Specifically, Plantronics plans to close AEG’s manufacturing facility in Dongguan, China; shut down a related Hong Kong research and development, sales and procurement office; and consolidate procurement, research and development activities for AEG in a new Shenzhen, China site. The selling, general and administrative functions of AEG will also be consolidated with those of Plantronics Audio Communication Group through-out the Asia-Pacific region. These steps are part of a strategic initiative designed to reduce fixed costs by outsourcing AEG manufacturing to the network of qualified contract manufacturers it already has in place.
These actions will eventually result in the elimination of all manufacturing operations positions in Dongguan, China and certain related support functions. The plan will proceed in phases and is expected to be complete by March 2008. As a result, we currently expect cost savings of approximately $3 million in FY09 and $4 million in FY10.
We currently estimate that we will incur total costs and charges of approximately $4 to $4.5 million in connection with this consolidation plan. Of this total, we currently estimate that approximately $3.7 million, or $0.07 per share, will be incurred over the balance of the current fiscal year which ends in March 2008. For the quarter ending December 31, 2007, we currently estimate that we will incur approximately $2.8 million.

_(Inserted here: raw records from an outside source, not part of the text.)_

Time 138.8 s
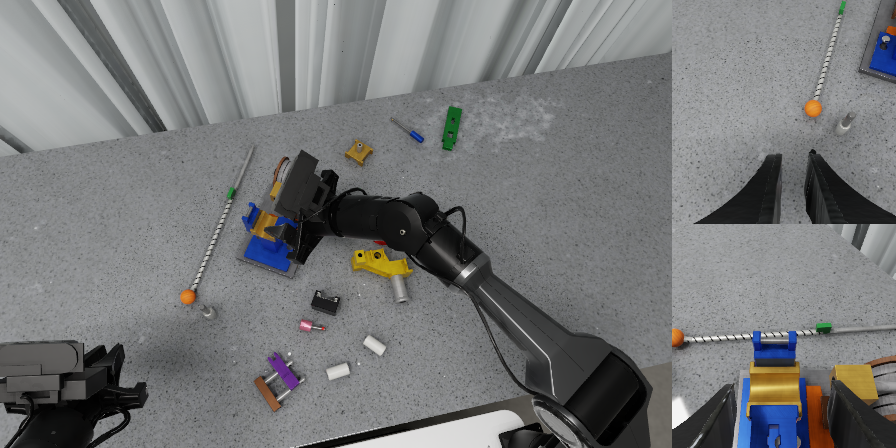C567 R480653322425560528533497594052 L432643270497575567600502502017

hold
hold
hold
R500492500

No tax benefit is currently expected to be associated with these charges and they are expected to reduce GAAP EPS by $0.06 per share in the third quarter in comparison to the previously provided guidance in our press release dated October 23, 2007.
The preliminary estimates of the total costs and charges of $4 to $4.5 million in connection with this consolidation plan consist of approximately $2.2 million in non-cash charges for accelerated depreciation and fixed asset write-offs, and the balance in cash charges for severance and other non-recurring costs associated with the plan.
We believe we will recover the costs associated with this plan through reduced future expenses within two calendar years, and that the net present value of the cash flows associated with the plan is positive in comparison to the alternative of continuing with the current cost structure.